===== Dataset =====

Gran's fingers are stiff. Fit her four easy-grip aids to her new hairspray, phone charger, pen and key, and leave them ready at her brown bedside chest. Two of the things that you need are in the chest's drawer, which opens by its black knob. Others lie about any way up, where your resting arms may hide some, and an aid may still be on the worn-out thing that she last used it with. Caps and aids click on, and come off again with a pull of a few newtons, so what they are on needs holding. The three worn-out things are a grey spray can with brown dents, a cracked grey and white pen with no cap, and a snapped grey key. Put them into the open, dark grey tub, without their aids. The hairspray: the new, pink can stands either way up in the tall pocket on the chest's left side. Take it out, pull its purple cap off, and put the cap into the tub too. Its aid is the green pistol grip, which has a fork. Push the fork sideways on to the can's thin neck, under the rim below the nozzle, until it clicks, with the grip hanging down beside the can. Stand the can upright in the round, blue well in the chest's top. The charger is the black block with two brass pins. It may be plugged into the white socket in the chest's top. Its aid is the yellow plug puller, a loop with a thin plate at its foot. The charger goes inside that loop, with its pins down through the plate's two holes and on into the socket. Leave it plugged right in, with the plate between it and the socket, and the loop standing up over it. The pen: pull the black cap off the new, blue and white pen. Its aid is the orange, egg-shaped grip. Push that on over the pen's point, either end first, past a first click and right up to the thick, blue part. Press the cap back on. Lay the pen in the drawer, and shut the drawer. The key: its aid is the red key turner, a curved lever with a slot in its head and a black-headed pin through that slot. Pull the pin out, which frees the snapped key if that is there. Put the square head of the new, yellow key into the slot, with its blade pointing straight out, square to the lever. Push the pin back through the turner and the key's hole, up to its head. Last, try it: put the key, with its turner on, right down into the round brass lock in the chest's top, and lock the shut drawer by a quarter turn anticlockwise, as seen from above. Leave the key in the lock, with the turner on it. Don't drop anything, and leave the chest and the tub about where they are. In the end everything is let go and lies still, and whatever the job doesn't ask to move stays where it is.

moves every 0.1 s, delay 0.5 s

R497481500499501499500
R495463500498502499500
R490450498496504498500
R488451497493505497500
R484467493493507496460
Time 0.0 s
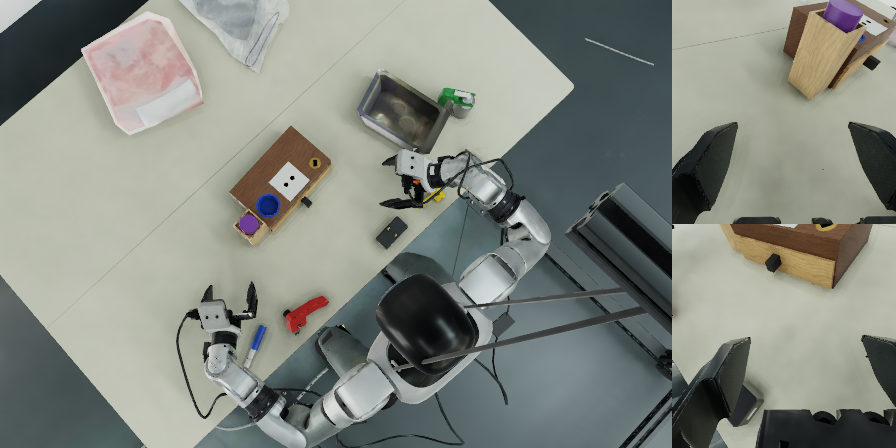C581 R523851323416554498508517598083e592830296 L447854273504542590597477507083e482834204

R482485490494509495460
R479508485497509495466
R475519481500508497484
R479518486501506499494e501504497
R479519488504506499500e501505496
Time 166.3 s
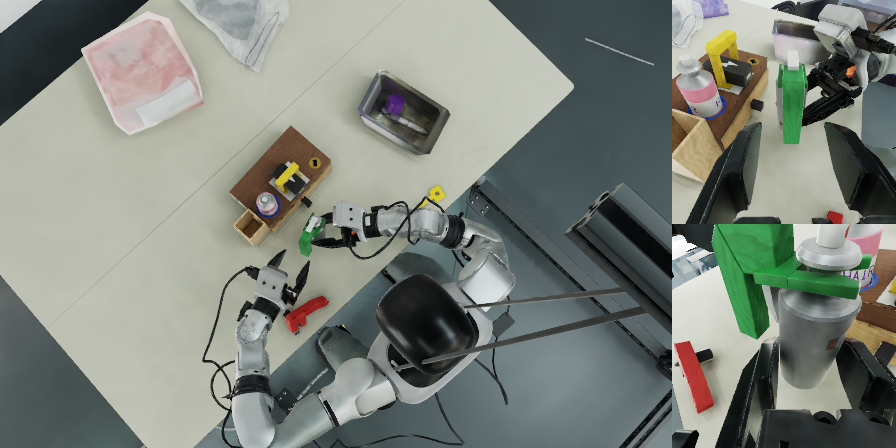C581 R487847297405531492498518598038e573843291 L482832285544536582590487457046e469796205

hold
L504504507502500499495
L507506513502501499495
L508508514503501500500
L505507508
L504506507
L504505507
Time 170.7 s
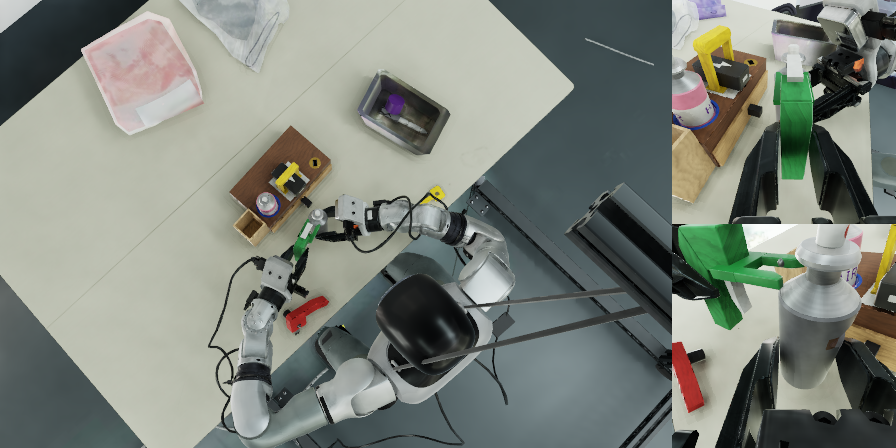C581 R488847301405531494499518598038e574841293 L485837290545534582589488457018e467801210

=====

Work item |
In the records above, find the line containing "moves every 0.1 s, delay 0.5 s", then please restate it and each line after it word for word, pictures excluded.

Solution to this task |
moves every 0.1 s, delay 0.5 s

R497481500499501499500
R495463500498502499500
R490450498496504498500
R488451497493505497500
R484467493493507496460
Time 0.0 s
C581 R523851323416554498508517598083e592830296 L447854273504542590597477507083e482834204

R482485490494509495460
R479508485497509495466
R475519481500508497484
R479518486501506499494e501504497
R479519488504506499500e501505496
Time 166.3 s
C581 R487847297405531492498518598038e573843291 L482832285544536582590487457046e469796205

hold
L504504507502500499495
L507506513502501499495
L508508514503501500500
L505507508
L504506507
L504505507
Time 170.7 s
C581 R488847301405531494499518598038e574841293 L485837290545534582589488457018e467801210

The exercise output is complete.